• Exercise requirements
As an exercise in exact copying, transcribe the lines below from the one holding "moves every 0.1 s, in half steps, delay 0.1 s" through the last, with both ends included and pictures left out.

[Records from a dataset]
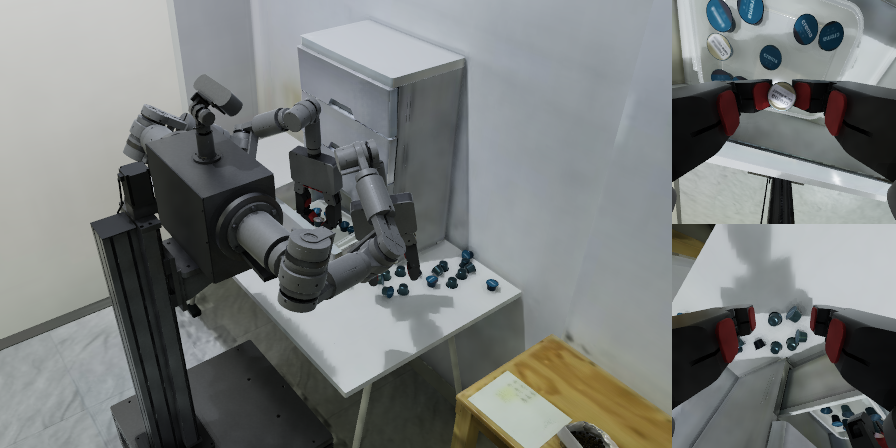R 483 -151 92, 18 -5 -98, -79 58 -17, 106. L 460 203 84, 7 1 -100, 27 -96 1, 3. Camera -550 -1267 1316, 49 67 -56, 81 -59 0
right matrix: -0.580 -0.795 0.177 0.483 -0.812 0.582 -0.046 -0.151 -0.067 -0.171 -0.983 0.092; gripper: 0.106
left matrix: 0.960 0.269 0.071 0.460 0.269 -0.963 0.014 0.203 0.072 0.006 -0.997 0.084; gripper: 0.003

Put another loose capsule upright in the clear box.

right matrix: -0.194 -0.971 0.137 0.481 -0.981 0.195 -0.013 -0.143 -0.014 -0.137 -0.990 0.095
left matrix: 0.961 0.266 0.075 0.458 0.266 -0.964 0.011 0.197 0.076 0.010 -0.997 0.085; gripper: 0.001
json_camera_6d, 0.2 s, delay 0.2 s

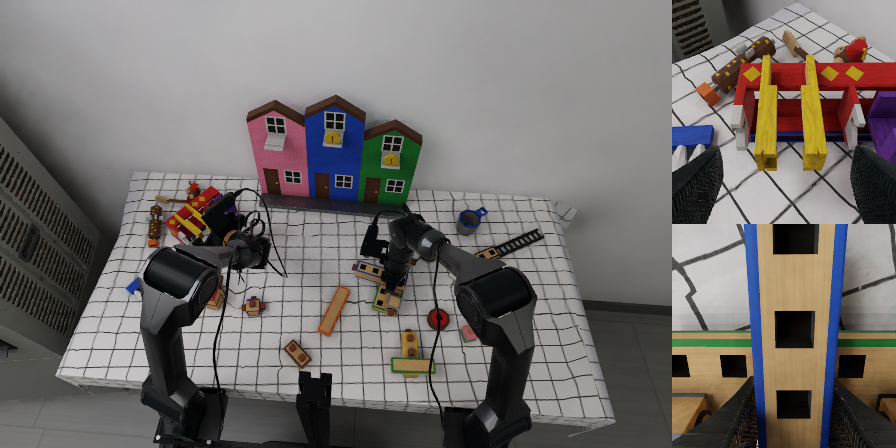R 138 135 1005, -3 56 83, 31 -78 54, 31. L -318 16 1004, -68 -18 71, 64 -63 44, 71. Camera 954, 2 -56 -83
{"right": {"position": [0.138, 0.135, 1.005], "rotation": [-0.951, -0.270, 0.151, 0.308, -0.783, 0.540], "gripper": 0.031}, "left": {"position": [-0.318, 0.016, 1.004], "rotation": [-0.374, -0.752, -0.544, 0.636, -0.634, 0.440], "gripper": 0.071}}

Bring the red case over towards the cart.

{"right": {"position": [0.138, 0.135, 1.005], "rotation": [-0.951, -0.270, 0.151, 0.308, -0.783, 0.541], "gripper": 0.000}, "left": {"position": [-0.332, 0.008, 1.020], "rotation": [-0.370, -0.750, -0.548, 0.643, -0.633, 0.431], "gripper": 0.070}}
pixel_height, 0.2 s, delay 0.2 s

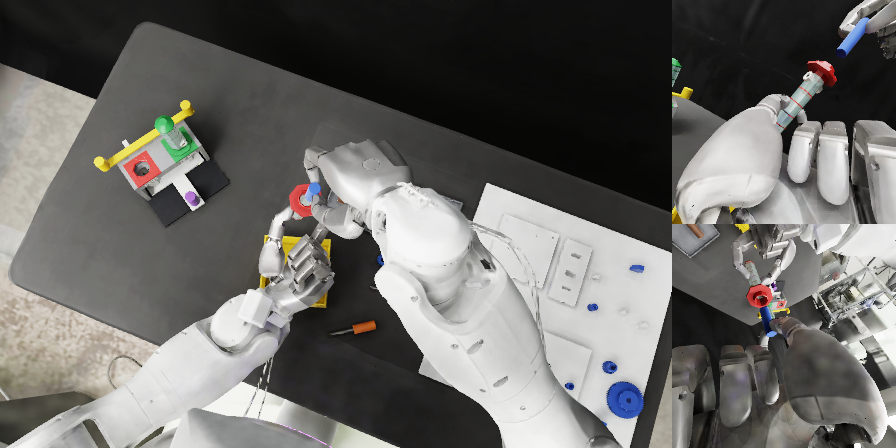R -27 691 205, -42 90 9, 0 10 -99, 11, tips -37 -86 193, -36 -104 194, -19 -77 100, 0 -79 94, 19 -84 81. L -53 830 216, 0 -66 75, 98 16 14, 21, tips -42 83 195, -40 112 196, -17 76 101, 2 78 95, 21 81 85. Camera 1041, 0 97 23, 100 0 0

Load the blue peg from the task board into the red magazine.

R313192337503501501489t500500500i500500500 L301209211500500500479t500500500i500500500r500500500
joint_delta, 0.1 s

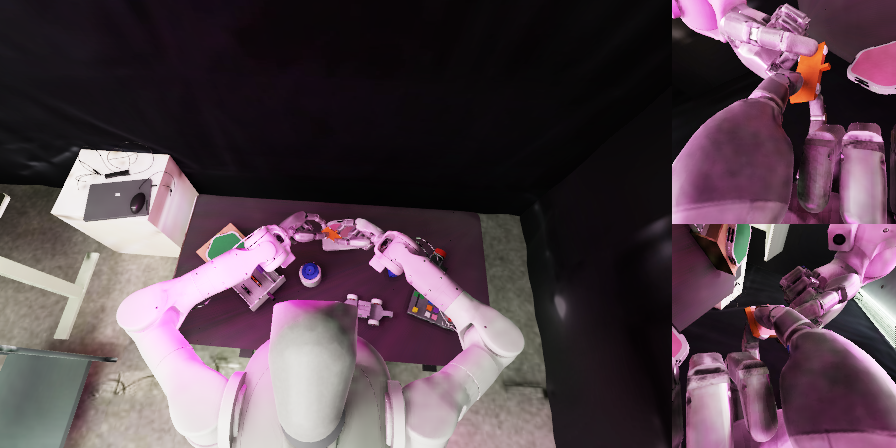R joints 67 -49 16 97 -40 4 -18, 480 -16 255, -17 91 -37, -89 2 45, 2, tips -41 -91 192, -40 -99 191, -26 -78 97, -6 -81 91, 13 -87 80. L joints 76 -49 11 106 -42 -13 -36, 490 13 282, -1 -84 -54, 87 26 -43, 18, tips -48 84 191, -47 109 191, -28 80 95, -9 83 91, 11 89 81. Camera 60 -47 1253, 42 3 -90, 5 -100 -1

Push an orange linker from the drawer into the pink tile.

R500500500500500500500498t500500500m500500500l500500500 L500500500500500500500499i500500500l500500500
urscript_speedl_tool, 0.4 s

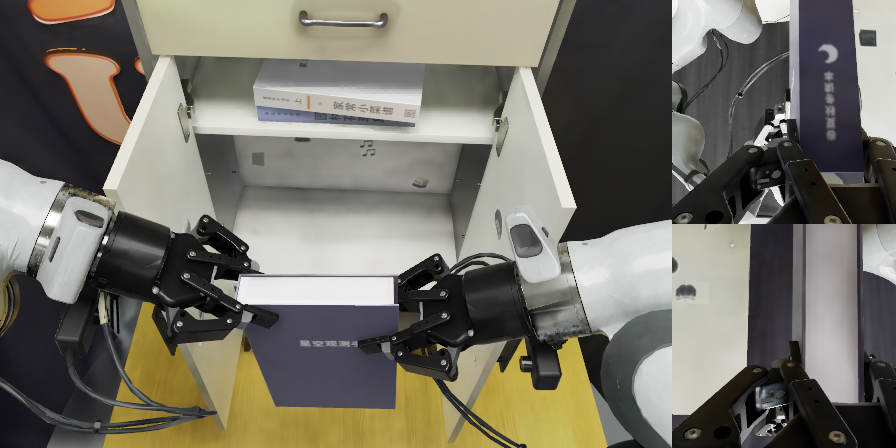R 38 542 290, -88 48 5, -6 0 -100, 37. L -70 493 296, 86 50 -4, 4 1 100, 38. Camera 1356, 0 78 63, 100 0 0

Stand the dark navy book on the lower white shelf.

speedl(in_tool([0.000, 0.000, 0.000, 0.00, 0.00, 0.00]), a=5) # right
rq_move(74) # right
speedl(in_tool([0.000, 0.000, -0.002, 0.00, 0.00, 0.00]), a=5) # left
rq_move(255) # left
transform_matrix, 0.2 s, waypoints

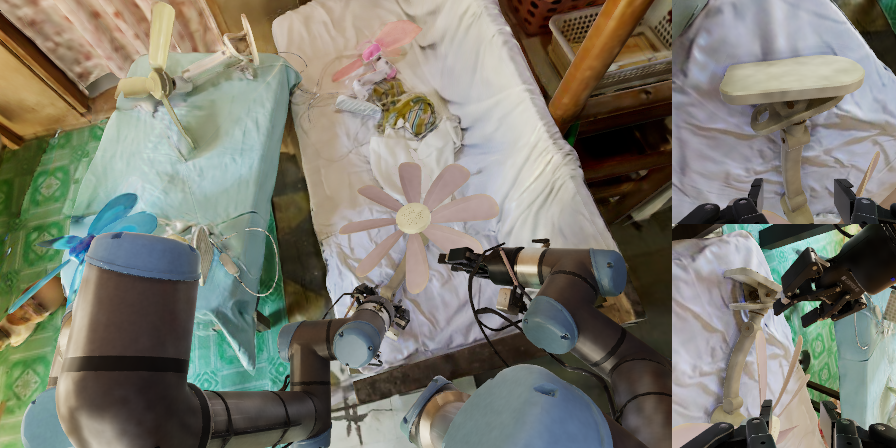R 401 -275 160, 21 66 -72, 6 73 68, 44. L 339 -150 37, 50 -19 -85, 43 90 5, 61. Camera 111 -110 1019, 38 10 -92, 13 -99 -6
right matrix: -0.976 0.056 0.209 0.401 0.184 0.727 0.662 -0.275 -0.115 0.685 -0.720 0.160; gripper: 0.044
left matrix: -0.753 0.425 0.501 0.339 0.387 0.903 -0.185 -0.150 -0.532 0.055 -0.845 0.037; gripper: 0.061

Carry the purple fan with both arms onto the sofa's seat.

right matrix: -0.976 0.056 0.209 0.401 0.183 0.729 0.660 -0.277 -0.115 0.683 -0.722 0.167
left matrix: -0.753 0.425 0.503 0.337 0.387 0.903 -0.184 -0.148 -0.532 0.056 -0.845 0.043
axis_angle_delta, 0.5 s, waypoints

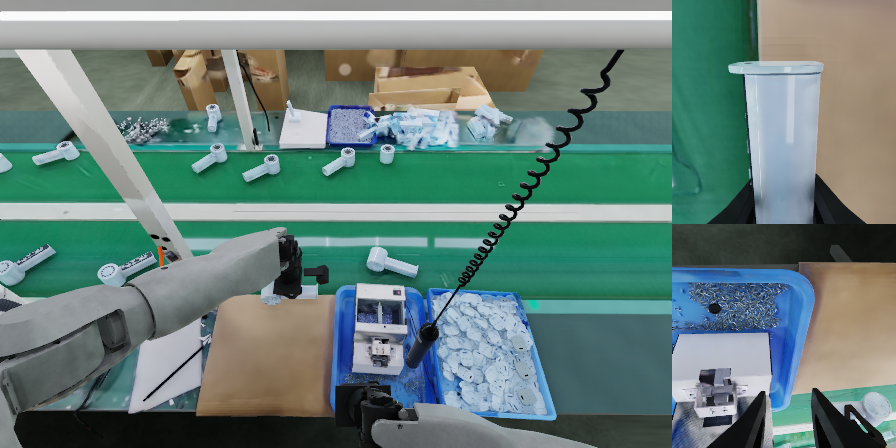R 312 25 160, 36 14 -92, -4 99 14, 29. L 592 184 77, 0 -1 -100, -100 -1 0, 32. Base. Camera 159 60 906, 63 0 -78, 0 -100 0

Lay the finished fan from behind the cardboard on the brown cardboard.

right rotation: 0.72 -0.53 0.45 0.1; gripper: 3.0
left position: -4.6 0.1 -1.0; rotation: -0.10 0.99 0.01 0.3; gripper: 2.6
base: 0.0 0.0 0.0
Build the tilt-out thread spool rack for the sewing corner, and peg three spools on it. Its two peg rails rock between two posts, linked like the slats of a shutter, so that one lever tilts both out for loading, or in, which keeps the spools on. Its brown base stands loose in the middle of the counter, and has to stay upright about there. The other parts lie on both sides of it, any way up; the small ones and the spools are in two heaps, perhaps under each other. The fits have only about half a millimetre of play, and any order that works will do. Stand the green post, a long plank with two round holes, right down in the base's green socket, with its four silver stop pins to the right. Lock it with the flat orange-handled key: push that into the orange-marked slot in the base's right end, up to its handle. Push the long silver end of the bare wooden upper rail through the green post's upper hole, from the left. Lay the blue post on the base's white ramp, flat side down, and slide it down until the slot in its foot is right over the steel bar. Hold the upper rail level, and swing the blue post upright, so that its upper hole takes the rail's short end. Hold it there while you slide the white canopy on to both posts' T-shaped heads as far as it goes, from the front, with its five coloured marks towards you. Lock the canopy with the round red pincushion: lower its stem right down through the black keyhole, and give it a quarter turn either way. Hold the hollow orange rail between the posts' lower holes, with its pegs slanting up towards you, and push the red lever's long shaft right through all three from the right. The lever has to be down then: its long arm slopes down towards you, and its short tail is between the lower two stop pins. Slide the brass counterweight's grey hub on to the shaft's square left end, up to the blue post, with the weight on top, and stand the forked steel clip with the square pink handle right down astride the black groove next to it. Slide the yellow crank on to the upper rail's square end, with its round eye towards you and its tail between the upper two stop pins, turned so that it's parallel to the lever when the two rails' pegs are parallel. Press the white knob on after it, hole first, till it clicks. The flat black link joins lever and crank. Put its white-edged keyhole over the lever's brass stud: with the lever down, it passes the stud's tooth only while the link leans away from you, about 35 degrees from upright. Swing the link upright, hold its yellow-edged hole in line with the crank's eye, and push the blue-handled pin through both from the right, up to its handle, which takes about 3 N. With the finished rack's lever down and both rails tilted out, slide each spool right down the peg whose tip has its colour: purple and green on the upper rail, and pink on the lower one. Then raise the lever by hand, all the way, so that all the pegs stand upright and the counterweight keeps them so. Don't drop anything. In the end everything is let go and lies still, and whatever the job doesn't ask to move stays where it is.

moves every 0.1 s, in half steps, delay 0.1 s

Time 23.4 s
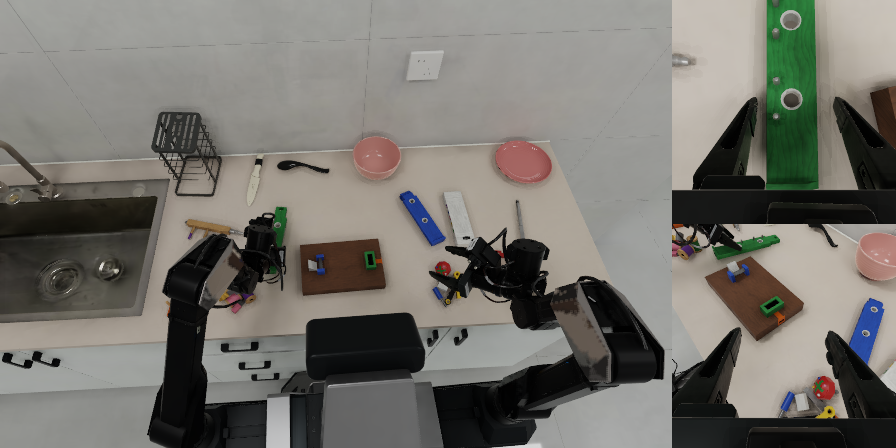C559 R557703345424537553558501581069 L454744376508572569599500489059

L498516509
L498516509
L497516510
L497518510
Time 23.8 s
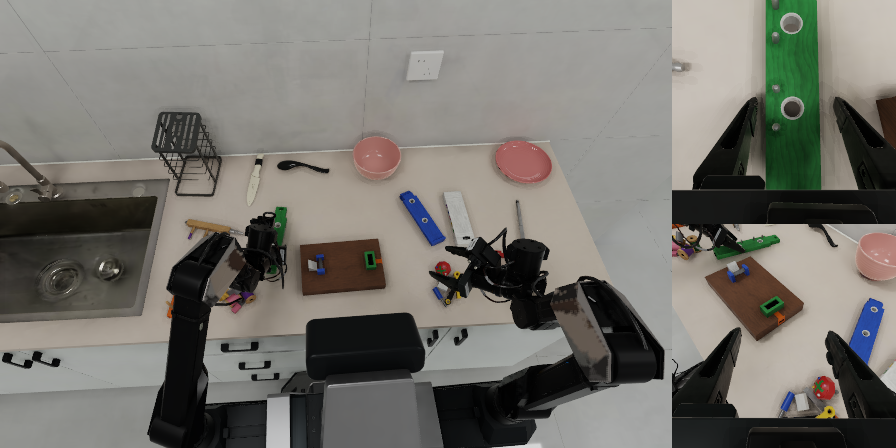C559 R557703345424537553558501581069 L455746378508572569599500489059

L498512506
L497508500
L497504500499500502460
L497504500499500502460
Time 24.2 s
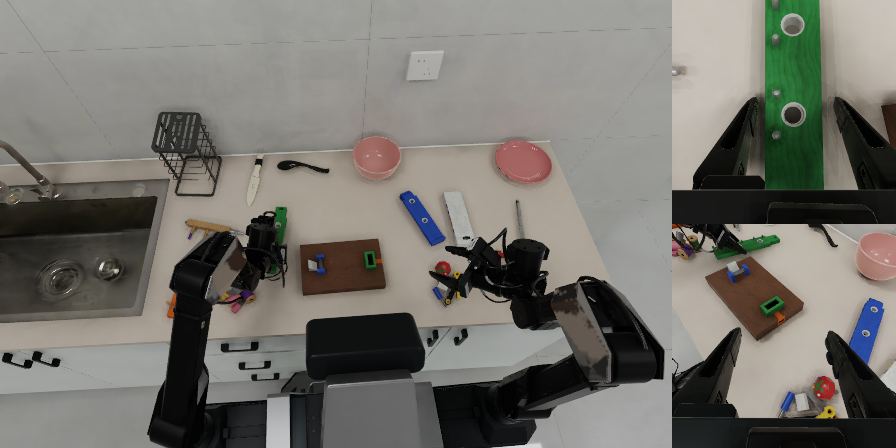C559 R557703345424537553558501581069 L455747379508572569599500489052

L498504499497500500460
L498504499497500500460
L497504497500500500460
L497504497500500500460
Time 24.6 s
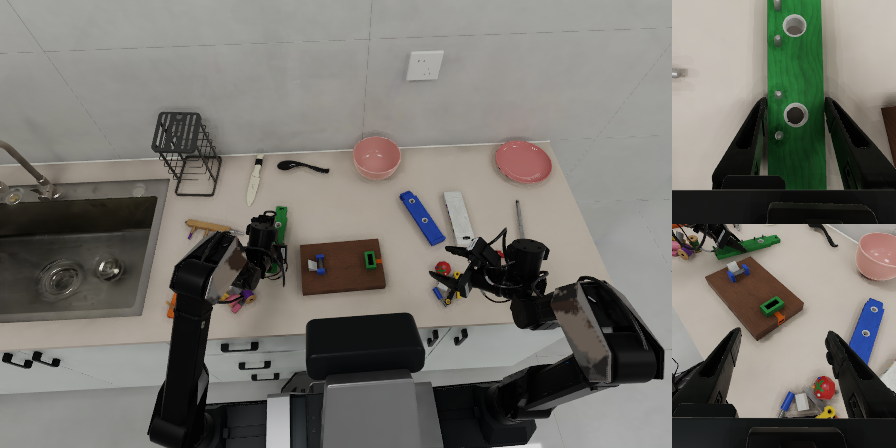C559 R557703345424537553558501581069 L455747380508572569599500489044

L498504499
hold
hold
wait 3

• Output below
moves every 0.1 s, in half steps, delay 0.1 s

Time 23.4 s
C559 R557703345424537553558501581069 L454744376508572569599500489059

L498516509
L498516509
L497516510
L497518510
Time 23.8 s
C559 R557703345424537553558501581069 L455746378508572569599500489059

L498512506
L497508500
L497504500499500502460
L497504500499500502460
Time 24.2 s
C559 R557703345424537553558501581069 L455747379508572569599500489052

L498504499497500500460
L498504499497500500460
L497504497500500500460
L497504497500500500460
Time 24.6 s
C559 R557703345424537553558501581069 L455747380508572569599500489044

L498504499
hold
hold
wait 3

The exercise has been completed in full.